INDE.15.06.2021. UN SOULÈVEMENT PAYSAN SPONTANÉ QUI ÉCHAPPE AU CONTRÔLE DE TOUTE ORGANISATION OU INDIVIDU
Pour le 200e jour de mobilisation aux campements paysans de Delhi, des membres des 500 organisations paysannes associées - et toujours unies - pour lutter contre le gouvernement ont tenu à s’exprimer.
Jagtar Singh Bajwa, leader des agriculteurs de la région du Terai dans l’Uttarakhand a déclaré : "Le gouvernement n’a pas compris qu’il s’agit d’un mouvement spontané, qui échappe au contrôle de toute organisation ou individu. Nous avons lancé un appel à des manifestations nationales le 26 juin dans les demeures des gouverneurs de chaque Etat. Cela montrera amplement ce jour là à tout le pays notre force »
Le même jour, Harinder Bindu, qui dirige l’aile féminine du syndicat paysan Bharatiya Kisan Ekta Ugrahan, a déclaré : « Bien que nous mobilisions les femmes depuis longtemps sur différentes questions, nous ne nous attendions jamais à ce que les chiffres de la mobilisation actuelle dépassent toutes nos attentes. C’est la première fois que les femmes ont non seulement participé mais ont également mené l’agitation pour dire que les gens sont plus importants que Modi. Je peux vous dire avec mon expérience de campagne dans 1500 villages que plus le mouvement se prolonge, plus la participation augmente. Les femmes campent toujours à l’extérieur des centres commerciaux Reliance et des silos Adani (qui appartiennent aux plus gros capitalistes de l’Inde et qui soutiennent Modi). Et cela ne fera que se renforcer.

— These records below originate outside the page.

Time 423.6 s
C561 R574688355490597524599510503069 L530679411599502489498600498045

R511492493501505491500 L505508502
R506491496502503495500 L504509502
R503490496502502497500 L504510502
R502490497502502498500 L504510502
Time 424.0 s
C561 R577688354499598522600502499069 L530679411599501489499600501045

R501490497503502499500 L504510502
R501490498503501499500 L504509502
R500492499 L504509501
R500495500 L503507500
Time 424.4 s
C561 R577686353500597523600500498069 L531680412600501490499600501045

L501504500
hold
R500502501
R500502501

Jagmohan Singh du syndicat paysan Bharatiya Kisan Union (Dakaunda) a déclaré qu’actuellement le Mouvement était en train de reproduire dans l’Uttar Pradesh (210 millions d’habitants) ce qui a été fait jusqu’à présent au Pendjab et en Haryana, où les dirigeants du BJP ont été bannis socialement, rendus incapables de faire quoi que ce soit.
Dharamender Malik de l’union paysanne Bharatiya Kisan Union (Tikait) souligne que le mouvement a réuni des musulmans et des Jats de l’Uttar Pradesh occidental qui ont oublié les relations amères qu’ils avaient entre eux après les émeutes religieuse de Muzaffarnagar. De même, au Rajasthan, les communautés Jats et Gurjar se sont réunies. Ce qui tient de l’exploit et à mettre au compte du mouvement paysan.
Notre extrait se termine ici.